Parro’s breaks ground, aims for spring to open shooting range

October 2, 2020  |  By Lisa Scagliotti
A ceremonial start to Parro's new indoor shooting range, training center and gun shop happens Tuesday while site work rumbles in the background. Left to right: Architect Joe Greene, loan officer Ethan Swain of Granite State Management, Henry Parro, …

A ceremonial start to Parro's new indoor shooting range, training center and gun shop happens Tuesday while site work rumbles in the background. Left to right: Architect Joe Greene, loan officer Ethan Swain of Granite State Management, Henry Parro, Ethan Parro, John Connor of Connor Contracting and Dave Rubel from Community National Bank in Barre. Photo by Gordon Miller.

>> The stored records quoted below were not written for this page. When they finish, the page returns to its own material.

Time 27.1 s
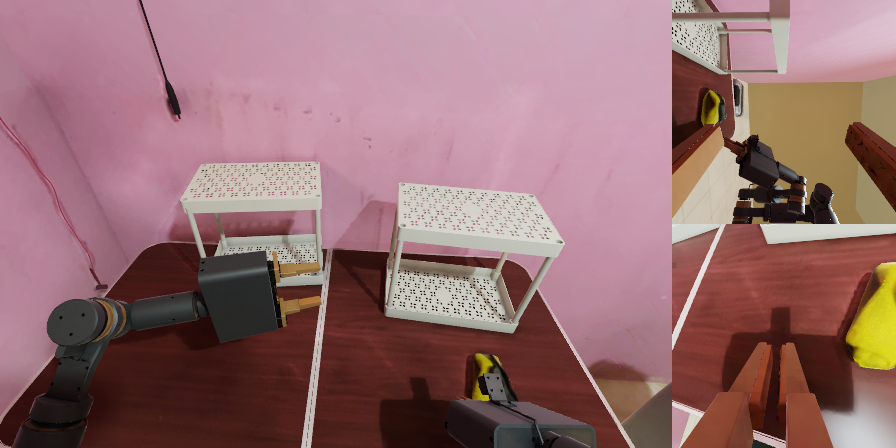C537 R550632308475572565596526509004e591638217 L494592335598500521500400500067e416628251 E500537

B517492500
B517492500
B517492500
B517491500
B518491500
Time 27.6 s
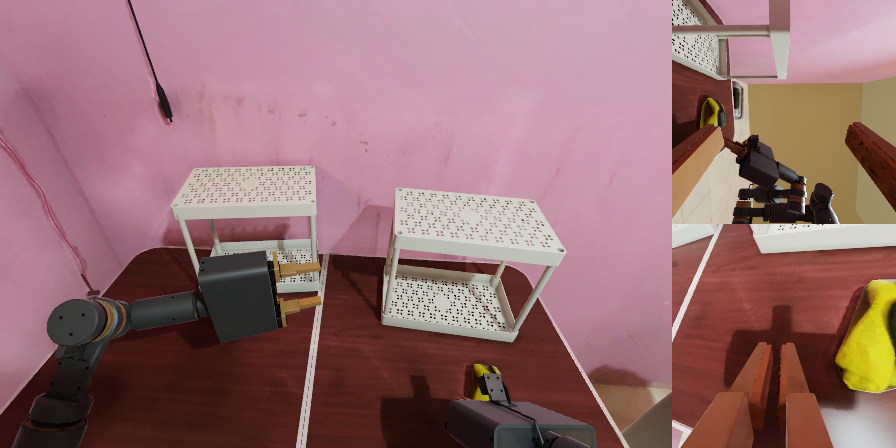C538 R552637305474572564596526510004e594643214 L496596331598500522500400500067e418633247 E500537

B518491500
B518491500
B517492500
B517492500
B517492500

After a long road of design and permitting and COVID-19-related delays, Parro’s Gun Shop officially kicked off construction on its new shooting range, training center, and retail store this week. 

In a short ceremony on the 2-acre site along U.S. Route 2 just west of Waterbury village, owner Henry Parro along with his son, Ethan Parro, and representatives of the project’s finance, design and construction team picked up shovels for the ground-breaking. 

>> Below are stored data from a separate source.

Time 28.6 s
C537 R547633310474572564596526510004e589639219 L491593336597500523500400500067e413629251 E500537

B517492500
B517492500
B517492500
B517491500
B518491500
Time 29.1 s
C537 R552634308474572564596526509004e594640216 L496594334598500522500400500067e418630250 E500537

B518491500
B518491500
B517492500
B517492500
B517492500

Designed by Waterbury architect Joe Greene of Joseph Architects, the approximately 20,000 square-foot facility will be Vermont’s  first commercial indoor shooting range. Along with space for training and practice, the retail operation that Parro’s currently runs nearby will move inside the new space as well. 

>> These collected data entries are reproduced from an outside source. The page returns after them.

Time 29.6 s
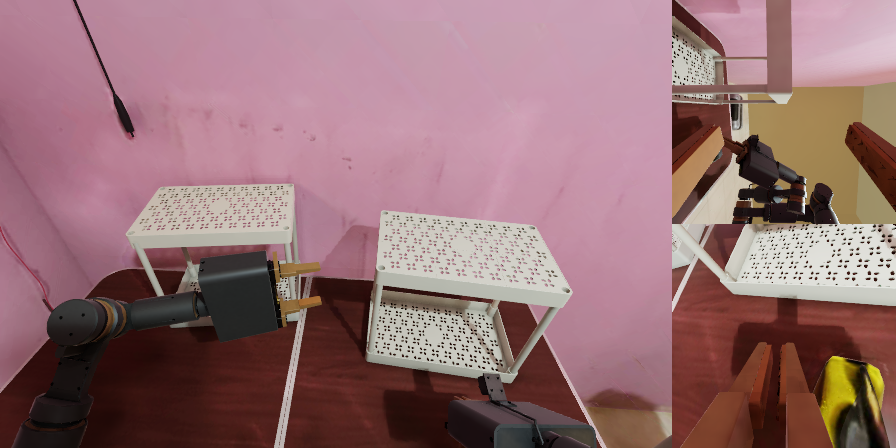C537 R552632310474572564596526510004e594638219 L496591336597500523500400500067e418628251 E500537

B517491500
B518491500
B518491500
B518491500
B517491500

“This new venture will create approximately 20 new jobs in the Waterbury area and provide the much needed training for first-time buyers,” Henry Parro said. 

Parro’s current retail shop that handles personal, commercial and law enforcement firearms sales employs seven full-time and four part-time staffers, Parro said. 

Connor Contracting Inc. from Berlin is the construction company on the project that Parro estimated will cost $3-4 million.

Parro said his son’s role and involvement marks a fourth generation in their family to be doing business on the site which was part of a farm that stretched along the northern bank of the Winooski River more than a century ago.  

When he looked at U. S. Census records for 1940, Parro said, his grandmother was listed as running a thrift shop on the site, which she likely opened after his grandfather died in 1936. An avid collector of dolls, she later ran a doll museum with more than 2,000 dolls, he recalled. 

Later the family businesses on the property run by his grandmother and father included an antique shop, a restaurant and a creemee stand before Parro opened his gun shop, he said.

Once the new range and retail store are open, Parro said he will be involved but he’s looking forward to passing the torch to Ethan who went to Vermont Technical College for business management. “I’m turning it over to him,” Parro said. 

Construction will take place over the winter with a spring opening anticipated.